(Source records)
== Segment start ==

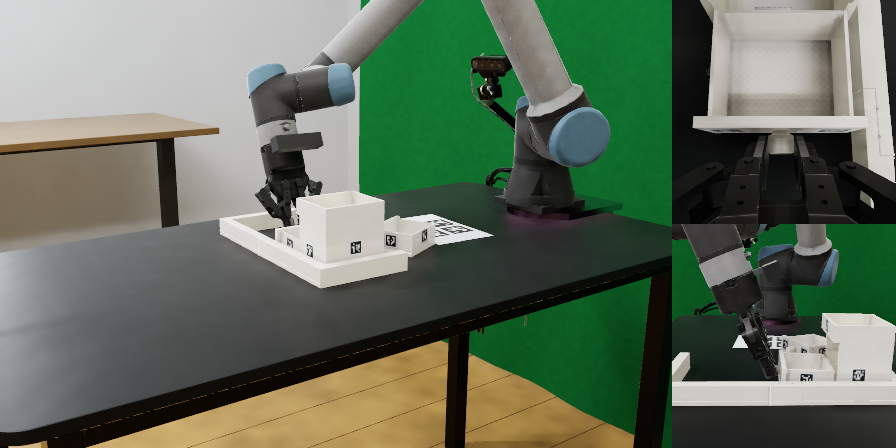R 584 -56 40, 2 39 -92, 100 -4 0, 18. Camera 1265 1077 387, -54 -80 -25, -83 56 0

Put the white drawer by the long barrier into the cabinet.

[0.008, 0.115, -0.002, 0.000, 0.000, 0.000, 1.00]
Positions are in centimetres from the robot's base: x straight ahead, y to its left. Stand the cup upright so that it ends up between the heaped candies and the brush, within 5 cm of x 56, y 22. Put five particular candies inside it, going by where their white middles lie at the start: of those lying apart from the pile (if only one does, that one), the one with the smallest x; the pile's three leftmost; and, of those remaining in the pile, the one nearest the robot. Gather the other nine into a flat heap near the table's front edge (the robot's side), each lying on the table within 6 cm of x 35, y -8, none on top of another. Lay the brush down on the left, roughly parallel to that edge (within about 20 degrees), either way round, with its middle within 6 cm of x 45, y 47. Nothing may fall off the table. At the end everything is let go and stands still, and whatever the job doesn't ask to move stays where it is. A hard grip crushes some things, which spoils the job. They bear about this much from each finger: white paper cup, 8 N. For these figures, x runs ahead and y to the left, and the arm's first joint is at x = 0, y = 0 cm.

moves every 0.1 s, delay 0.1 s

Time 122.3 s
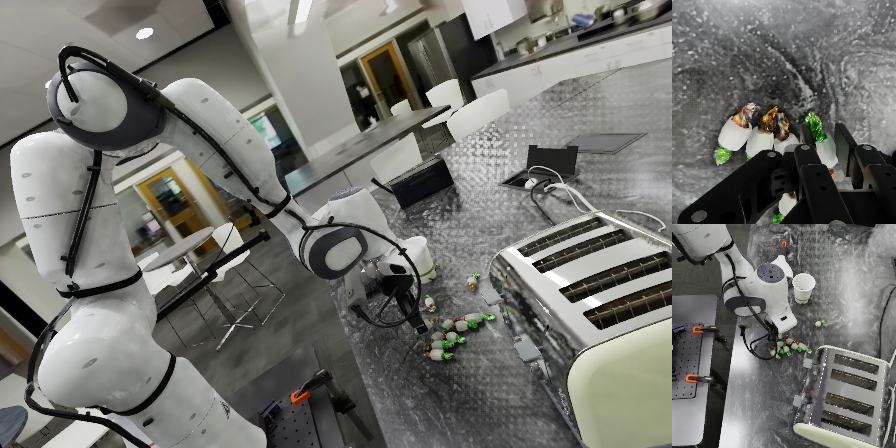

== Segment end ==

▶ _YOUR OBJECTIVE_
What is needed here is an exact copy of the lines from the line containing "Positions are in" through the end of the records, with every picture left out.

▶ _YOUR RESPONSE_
Positions are in centimetres from the robot's base: x straight ahead, y to its left. Stand the cup upright so that it ends up between the heaped candies and the brush, within 5 cm of x 56, y 22. Put five particular candies inside it, going by where their white middles lie at the start: of those lying apart from the pile (if only one does, that one), the one with the smallest x; the pile's three leftmost; and, of those remaining in the pile, the one nearest the robot. Gather the other nine into a flat heap near the table's front edge (the robot's side), each lying on the table within 6 cm of x 35, y -8, none on top of another. Lay the brush down on the left, roughly parallel to that edge (within about 20 degrees), either way round, with its middle within 6 cm of x 45, y 47. Nothing may fall off the table. At the end everything is let go and stands still, and whatever the job doesn't ask to move stays where it is. A hard grip crushes some things, which spoils the job. They bear about this much from each finger: white paper cup, 8 N. For these figures, x runs ahead and y to the left, and the arm's first joint is at x = 0, y = 0 cm.

moves every 0.1 s, delay 0.1 s

Time 122.3 s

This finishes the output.